Attaching Hooks with HooksMixin

Modifier inherits from HooksMixin, which provides a managed way to register PyTorch forward hooks. Hooks registered through HooksMixin are automatically removed when finalize is called.

from llmcompressor.modifiers import Modifier
from llmcompressor.core import State

class MyModifier(Modifier):
    def on_initialize(self, state: State, **kwargs) -> bool:
        for name, module in state.model.named_modules():
            if "Linear" in type(module).__name__:
                self.register_hook(
                    module,
                    self._forward_hook,
                    "forward",
                )
        return True

    def _forward_hook(self, module, inputs, output):
        # Runs after every forward pass through this module
        ...

Example: A Weight-Clamping Modifier

The following modifier clamps the absolute magnitude of all Linear layer weights during on_finalize, after calibration is complete.

import torch
from compressed_tensors.utils import match_named_modules
from llmcompressor.modifiers import Modifier
from llmcompressor.core import State

class WeightClampModifier(Modifier):
    """
    Clamps the magnitude of Linear layer weights to a maximum absolute value.

    :param max_weight_magnitude: maximum allowed absolute weight value
    :param targets: module types to target
    :param ignore: module names to skip
    """

    max_weight_magnitude: float = 1.0
    targets: list[str] = ["Linear"]
    ignore: list[str] = []

    def on_initialize(self, state: State, **kwargs) -> bool:
        return True

    def on_finalize(self, state: State, **kwargs) -> bool:
        for name, module in match_named_modules(
            state.model, self.targets, self.ignore
        ):
            with torch.no_grad():
                module.weight.clamp_(
                    -self.max_weight_magnitude,
                    self.max_weight_magnitude,
                )
        return True

Using the Modifier with oneshot

from transformers import AutoModelForCausalLM, AutoTokenizer
from llmcompressor import oneshot

model = AutoModelForCausalLM.from_pretrained("your-model")
tokenizer = AutoTokenizer.from_pretrained("your-model")

oneshot(
    model=model,
    recipe=[WeightClampModifier(max_weight_magnitude=0.5, ignore=["lm_head"])],
)

model.save_pretrained("your-model-clamped", save_compressed=True)
tokenizer.save_pretrained("your-model-clamped")

Using the Modifier from a YAML Recipe

weight_clamp_stage:
  weight_clamp_modifiers:
    WeightClampModifier:
      max_weight_magnitude: 0.5
      targets:
        - Linear
      ignore:
        - lm_head

Tips

  • Only override what you need.
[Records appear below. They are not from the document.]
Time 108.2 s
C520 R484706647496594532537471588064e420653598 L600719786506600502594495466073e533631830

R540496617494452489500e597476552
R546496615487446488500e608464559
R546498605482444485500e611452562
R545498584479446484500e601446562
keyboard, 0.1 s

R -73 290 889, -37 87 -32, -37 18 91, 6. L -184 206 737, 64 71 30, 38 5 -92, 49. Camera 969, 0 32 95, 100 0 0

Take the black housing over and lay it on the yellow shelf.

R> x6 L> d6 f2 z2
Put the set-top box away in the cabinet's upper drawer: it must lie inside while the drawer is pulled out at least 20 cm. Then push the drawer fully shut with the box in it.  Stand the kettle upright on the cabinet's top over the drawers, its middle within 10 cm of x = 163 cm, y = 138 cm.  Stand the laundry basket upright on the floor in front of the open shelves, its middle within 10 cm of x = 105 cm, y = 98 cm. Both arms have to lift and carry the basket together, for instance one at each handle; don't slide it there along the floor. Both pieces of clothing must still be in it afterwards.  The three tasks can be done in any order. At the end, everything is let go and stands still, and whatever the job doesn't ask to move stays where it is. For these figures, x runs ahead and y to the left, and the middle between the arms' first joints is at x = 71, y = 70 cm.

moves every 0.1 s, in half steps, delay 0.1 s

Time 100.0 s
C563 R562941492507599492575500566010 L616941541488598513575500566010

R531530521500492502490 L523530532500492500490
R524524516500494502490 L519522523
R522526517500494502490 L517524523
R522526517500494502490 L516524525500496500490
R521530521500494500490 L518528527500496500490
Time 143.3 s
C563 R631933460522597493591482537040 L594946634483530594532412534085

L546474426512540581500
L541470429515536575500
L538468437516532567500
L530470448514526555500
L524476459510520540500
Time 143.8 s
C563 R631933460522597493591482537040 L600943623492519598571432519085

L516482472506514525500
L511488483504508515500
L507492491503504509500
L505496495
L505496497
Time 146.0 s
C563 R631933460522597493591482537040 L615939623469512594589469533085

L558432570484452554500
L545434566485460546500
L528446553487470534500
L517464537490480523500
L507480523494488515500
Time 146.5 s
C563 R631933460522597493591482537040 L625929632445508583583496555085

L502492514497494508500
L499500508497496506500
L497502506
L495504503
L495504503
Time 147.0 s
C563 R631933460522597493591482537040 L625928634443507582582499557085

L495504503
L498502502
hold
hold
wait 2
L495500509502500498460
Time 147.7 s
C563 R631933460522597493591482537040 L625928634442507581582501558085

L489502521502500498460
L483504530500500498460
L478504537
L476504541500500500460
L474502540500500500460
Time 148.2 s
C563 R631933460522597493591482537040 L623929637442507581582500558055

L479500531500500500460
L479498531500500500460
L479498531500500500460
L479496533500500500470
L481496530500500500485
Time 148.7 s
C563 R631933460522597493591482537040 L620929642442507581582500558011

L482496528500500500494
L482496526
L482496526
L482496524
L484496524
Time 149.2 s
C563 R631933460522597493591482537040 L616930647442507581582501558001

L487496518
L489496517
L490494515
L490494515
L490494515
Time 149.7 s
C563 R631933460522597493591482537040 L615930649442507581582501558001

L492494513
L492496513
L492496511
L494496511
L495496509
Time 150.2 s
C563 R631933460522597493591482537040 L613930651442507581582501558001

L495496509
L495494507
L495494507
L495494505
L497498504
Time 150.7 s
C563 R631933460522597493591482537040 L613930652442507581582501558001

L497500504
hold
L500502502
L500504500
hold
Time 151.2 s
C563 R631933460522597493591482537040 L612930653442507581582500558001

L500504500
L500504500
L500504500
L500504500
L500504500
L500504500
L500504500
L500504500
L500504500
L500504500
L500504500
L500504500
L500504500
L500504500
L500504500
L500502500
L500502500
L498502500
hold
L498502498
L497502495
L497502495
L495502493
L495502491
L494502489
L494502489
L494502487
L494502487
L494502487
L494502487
The default implementations of on_start, on_update, on_end, and on_finalize are no-ops or return True — you do not need to call super() for these.
  • Use match_named_modules (from compressed_tensors.utils) to filter modules by type name or path pattern, consistent with how other modifiers handle targets and ignore.
  • Keep on_initialize lightweight. Expensive operations (e.g., full-model passes) should be deferred to on_start or on_finalize.